Llegó la tira y a mí me zamparon una máscara para que, al salir, no
me reconociera la gente y no me fuera a pasar nada.
Fuimos a parar al tambo todos los luchadores; toda la mara al
bote. Mi agresor era un muchacho como de unos dieciocho o veinte
años, aunque era grandote el pisado. Cuando los chontes nos llevaron
donde su jefe, que estaba sentado detrás de su escritorio, sin saludar
y con esa prepotencia de los desgraciados de ese tiempo, me preguntó:

—¿Qué pasó?
—Pues mire señor, le dije, ustedes al igual que nosotros, a mucha
gente le caemos mal; especialmente a la gente mala porque ustedes los
combaten y bla, bla, vaá. Y esa es mi situación. A mí, como rudo, la gente
no me quiere. Usted sabe que es mi trabajo igual que el suyo. Ustedes
apalean a alguien porque se lo merece, le dije. La gente los odia por eso.
Y a mí me odia porque cachimbeo a los técnicos. Eso fue lo que pasó con-
migo; yo estaba trabajando... porque para nosotros es un trabajo ése. Y
ese muchacho se encaramó al ring y me dio un golpe; mire.
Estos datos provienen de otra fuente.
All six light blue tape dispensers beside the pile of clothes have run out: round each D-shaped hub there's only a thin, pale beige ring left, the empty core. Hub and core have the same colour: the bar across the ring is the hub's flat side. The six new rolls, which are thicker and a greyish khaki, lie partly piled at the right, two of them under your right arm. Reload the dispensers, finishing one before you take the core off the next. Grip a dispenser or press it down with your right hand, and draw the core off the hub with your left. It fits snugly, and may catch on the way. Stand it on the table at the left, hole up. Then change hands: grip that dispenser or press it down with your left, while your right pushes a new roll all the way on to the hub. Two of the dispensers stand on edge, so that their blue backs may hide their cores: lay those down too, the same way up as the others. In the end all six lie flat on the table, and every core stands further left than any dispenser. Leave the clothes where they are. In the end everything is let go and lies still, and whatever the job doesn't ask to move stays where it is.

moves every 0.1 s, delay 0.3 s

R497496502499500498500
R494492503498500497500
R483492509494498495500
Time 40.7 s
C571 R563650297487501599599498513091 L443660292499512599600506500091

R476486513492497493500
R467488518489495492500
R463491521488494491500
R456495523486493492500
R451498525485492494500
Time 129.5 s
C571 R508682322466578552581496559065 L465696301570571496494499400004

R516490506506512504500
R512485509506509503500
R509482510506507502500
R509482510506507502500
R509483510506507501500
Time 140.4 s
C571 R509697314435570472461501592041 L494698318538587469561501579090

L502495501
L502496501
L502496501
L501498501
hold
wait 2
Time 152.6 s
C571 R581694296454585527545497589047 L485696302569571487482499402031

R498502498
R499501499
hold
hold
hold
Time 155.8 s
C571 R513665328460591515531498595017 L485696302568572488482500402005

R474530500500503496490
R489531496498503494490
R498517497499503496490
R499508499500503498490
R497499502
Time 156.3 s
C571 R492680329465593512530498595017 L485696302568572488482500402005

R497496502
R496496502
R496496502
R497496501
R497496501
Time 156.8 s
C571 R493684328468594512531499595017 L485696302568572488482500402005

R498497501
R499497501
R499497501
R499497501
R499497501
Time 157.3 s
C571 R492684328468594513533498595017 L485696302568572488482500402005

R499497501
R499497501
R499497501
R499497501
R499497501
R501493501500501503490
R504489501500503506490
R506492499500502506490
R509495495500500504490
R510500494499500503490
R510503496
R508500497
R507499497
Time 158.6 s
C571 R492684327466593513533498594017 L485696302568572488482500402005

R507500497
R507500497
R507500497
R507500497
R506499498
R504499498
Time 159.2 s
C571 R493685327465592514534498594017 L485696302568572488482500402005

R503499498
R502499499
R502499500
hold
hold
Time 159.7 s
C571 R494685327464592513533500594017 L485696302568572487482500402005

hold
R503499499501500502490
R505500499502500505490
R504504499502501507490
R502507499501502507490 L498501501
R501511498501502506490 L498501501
Y le enseñé el ojo todo puzpo.


—¡Ahh, bueno!
Entonces llamaron al chavo que yo había cachimbeado y, como ya
lo había visto el médico, iba vendado. El forense le detectó tres que-
braduras en la nariz. Recuerdo a Huracán Ramírez, con su máscara;
se me quedaba viendo incrédulo de lo que había pasado.
—Pinche bigotudo, por tu culpa estamos aquí presos —me dijo.
Porque según él, todos íbamos a pasar la noche allí, verdá. Total, me
interrogó el jefe de los tiras. Y luego hizo lo mismo con el que cachimbeé.
—Vamos a ver, usté, por qué fue a la lucha, cuénteme.
—Ah, pues, fíjese jefe, yo iba pasando por allí; iba pasando por allí
y miré en la cartelera que esos payasos iban a luchar y entré...
—Ah, entonces payasada te hicieron allí —le dijo.
—No, ese si me pegó de a verdá.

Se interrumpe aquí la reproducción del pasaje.